Hi deflif007, I replied to your question by e-mail yesterday and said I would reply in more detail on the forums when I had the time. I wrote a post earlier to day, but for some reason it doesn’t seem to have been posted. Thanks for stepping in again, ! Great solutions as always. I’ll write a new post where I take 's suggestions into account.
Making a receive heal event in Unit_Parent is probably the way I would have done it myself. This is pretty flexible since you can easily add things like healing powers from other units etc. now that you have a dedicated event. You might not need to run it through the game mode, though. Something simple like this does the trick:
Here’s a quick .gif of it in action.
For this to work, you need to make sure that you have collision enabled properly, though. I would enable collision of the skeletal mesh of all units, set their object type to WorldDynamic and enable generate overlap events. Then set both the WorldDynamic collision of the skeletal mesh and your powerup to overlap. The default units don’t have collision enabled for performance reasons, but the impact is minimal unless you have vast amounts of units.
For AI units dropping powerups you could again do something like suggested. You can again make it slightly simpler if you know that units will never be between tiles when they die (which never happens in the default toolkit), in which case you can simply spawn the powerup at the current location of the actor without running it through Index To Vector. It’s also generally advicable to get an index from the Vector Field Array instead of using the “Index to Vector” functions, as it is agnostic to the grid type.

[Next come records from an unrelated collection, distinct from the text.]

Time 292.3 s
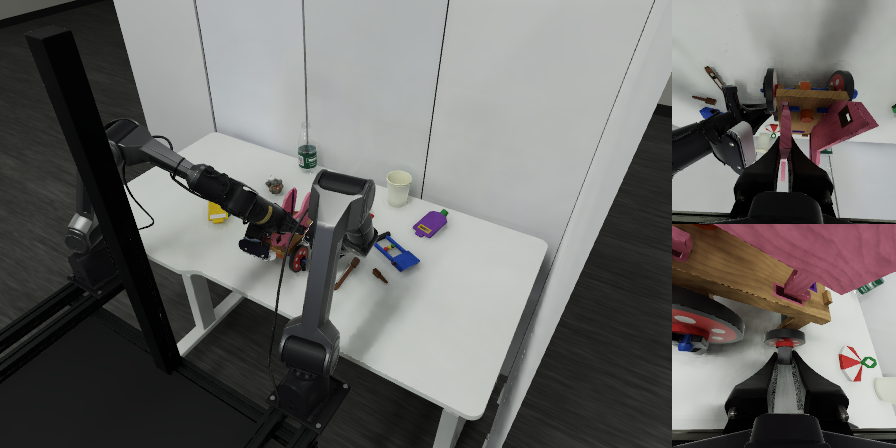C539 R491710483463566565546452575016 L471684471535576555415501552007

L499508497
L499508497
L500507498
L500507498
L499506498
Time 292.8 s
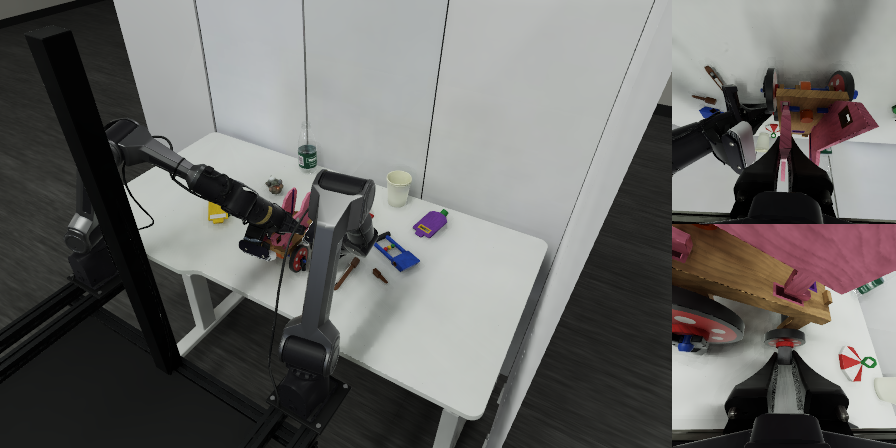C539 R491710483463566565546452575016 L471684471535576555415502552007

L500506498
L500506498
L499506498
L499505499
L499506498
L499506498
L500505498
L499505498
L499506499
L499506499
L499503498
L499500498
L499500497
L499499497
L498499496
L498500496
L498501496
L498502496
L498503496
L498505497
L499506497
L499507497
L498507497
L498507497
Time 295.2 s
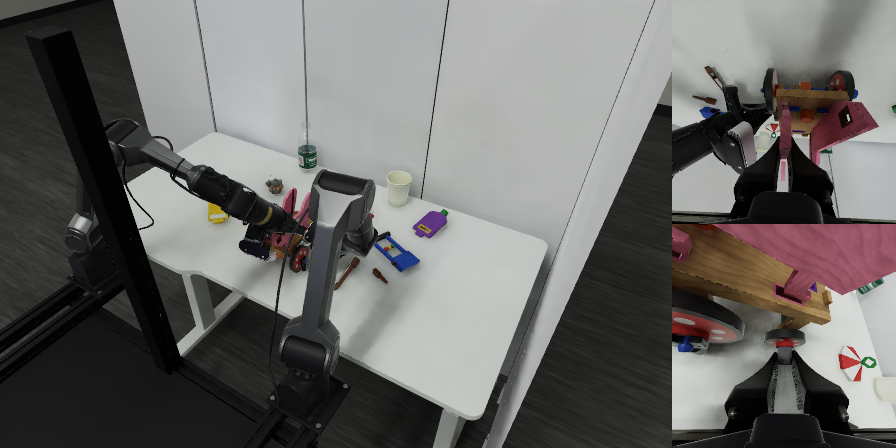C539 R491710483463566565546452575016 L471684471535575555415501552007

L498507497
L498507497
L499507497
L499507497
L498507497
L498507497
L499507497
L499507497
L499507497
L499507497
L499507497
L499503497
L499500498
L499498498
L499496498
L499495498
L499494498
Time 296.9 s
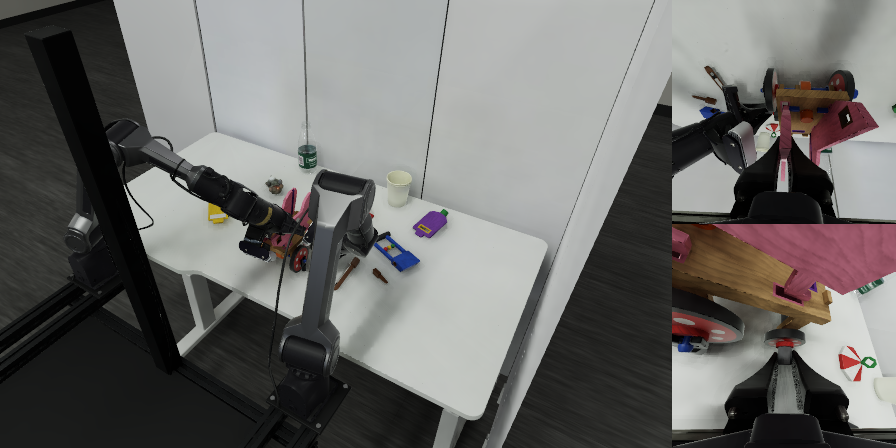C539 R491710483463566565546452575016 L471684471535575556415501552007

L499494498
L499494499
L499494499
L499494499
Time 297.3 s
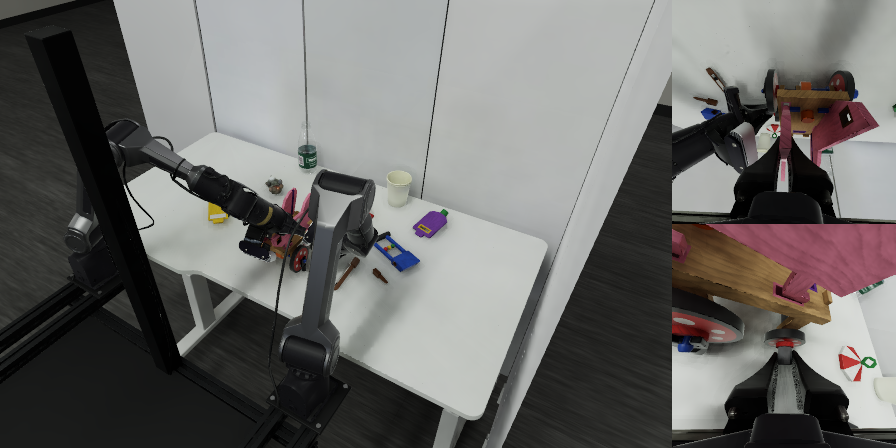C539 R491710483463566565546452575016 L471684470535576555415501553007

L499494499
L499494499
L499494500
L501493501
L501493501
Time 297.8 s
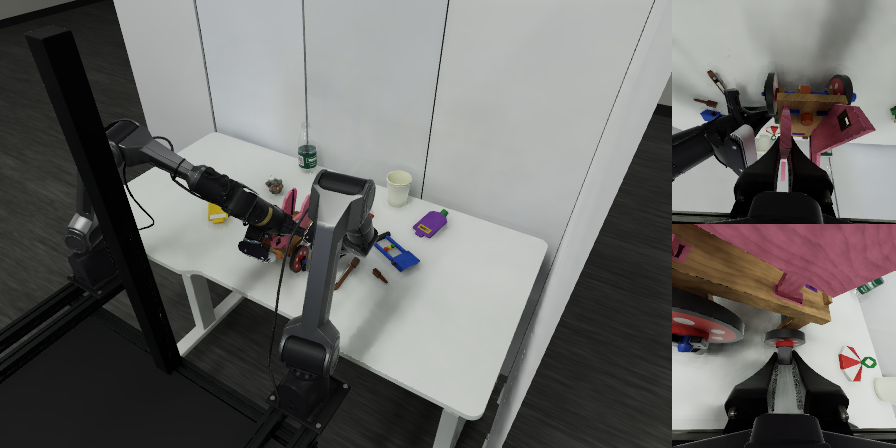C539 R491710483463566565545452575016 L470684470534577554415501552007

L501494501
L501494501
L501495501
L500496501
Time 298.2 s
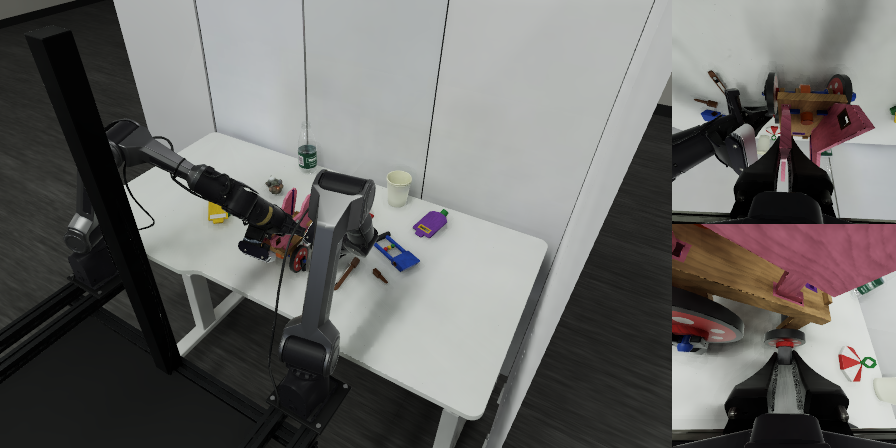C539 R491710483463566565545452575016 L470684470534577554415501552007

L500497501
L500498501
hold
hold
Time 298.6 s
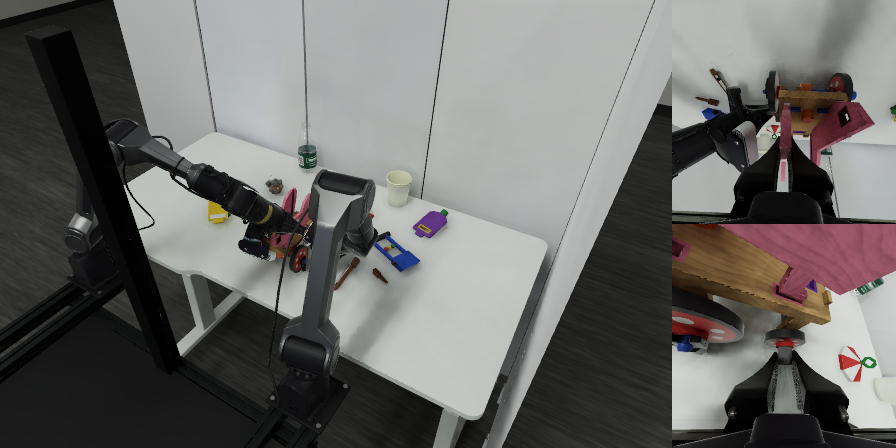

As has mentioned and I mentioned in my e-mail, your third question is the trickiest bit by far. If you have a situation where you have complex terrain and multiple player to escape from you will need to know all possible paths for the next turn for all player units so that the AI can avoid them. This is not trivial to solve; especially if you want to avoid any drop in framerate. What I would probably do is to create a modified version of the Pathfinding function that initially adds the location of all player pawns within a reasonable distance of the AI to the open list. This way you would have a pathfinding that simultaneously spreads out from all candidate player units. You would run this for a fairly large move range (I think the movement range of the AI unit plus the movement cost between the AI and the closest player unit should be sufficient).
You would need this function to write to a different aray than CanMoveToArray so the two can be compared. The new array would function sort of like a threat map. You would then look at all locations that the AI can reach in one move from the CanMoveToArray and compare it to your new ThreatMap array. The AI should choose to move to the tile with the highest cost in the ThreatMap, as this would be the tile within the AI’s reach that takes the longest for all player units to reach. That’s the best solution I can think of currently. Like I said it’s a pretty tricky thing to do, and there might be much easier ways to fake it if you need a less generic solution for a few specific scenarios.
edit: The green ball is a float output. You can add it to the custom event in the details tab like so:
The second ball is a reroute node. You can place it by dragging out a float from an output and letting go anywhere in the graph editor. A dropdown appears where you can select “Add reroute node”. The third is a simple float / float node.